The volume of short selling of equities fell by 38% over the 12 months, according to a study by short selling analysts Data Explorers. Over the period, global shares rallied by 51%, and the FTSE All Share is up 64% from its lows a year ago.
Further analysis showed hedge funds' shorting of corporate bonds over the same period grew by 39%.
Tim Russell, manager of Cazenove's UK Absolute Target Ucits fund and UK Equity Absolute Return equities hedge fund, said: "Hedge funds on average tend to play market beta rather than alpha.
"That is what we are seeing at the moment. Many people are giving up running short books."
He said many European hedge managers are running large net positions of up to 60% net long. "This is as much about managers running out of shorting ideas to protect the portfolio," he said.
Andrew Weir, senior analyst at fund of hedge funds Stenham, said: "Over the past 12 months as markets have calmed down and the world has stabilized this would have caused managers to put on less short positions and run more net long exposure."
Weir said the global stimulus, low rates and general recovery led to a rally in low quality companies - many of hedge funds' favourite shorts. "That would have become a really painful trade, so a lot of hedge funds would have got out of the way."
Morten Spenner, chief executive of fund of hedge funds International Asset Management, said managers in IAM's universe increased their net market exposure - how much money they have at stake after subtracting short positions from long ones - from 9% to 22% over the past year.
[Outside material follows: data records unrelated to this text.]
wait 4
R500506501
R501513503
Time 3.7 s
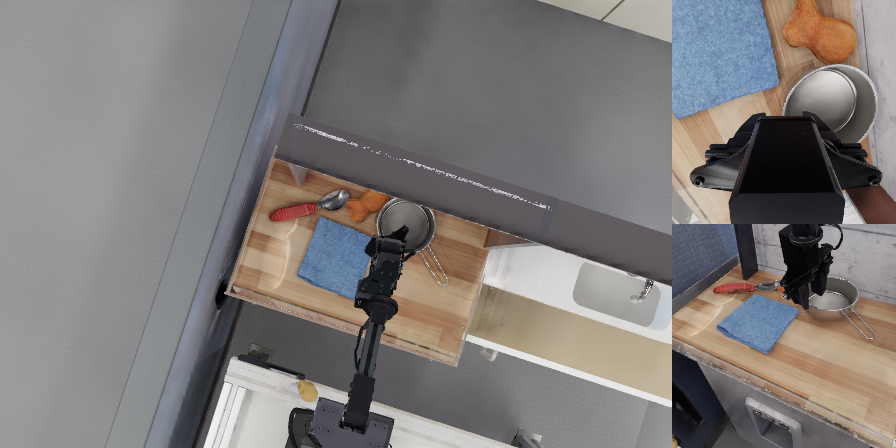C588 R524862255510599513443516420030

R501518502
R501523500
At the same time they also increased their gross exposure - their total capital at stake in markets - from 81% to 121%.
Spenner said: "During 2009, we did hear from managers that some found it tricky to short after the second quarter. As we all saw, there was a lot of momentum in the markets.
But he said: "We are seeing 2010 characterised as more of a stock pickers market and so there is more appetite for shorts, even if it will still be difficult."
Weir added: "Over 12 months there was a lot of indiscriminate rallying, but from now on there will be potential for it to be not so indiscriminate and there will be opportunities to start trading low quality companies on a stock selection basis."
He said the increase in short selling of bonds was explicable because spreads have "tightened massively".
"There is an asymmetry in shorting credit markets because credit instruments do not trade that much above par, so the downside is limited. As bonds approach par, the downside decreases," Weir added.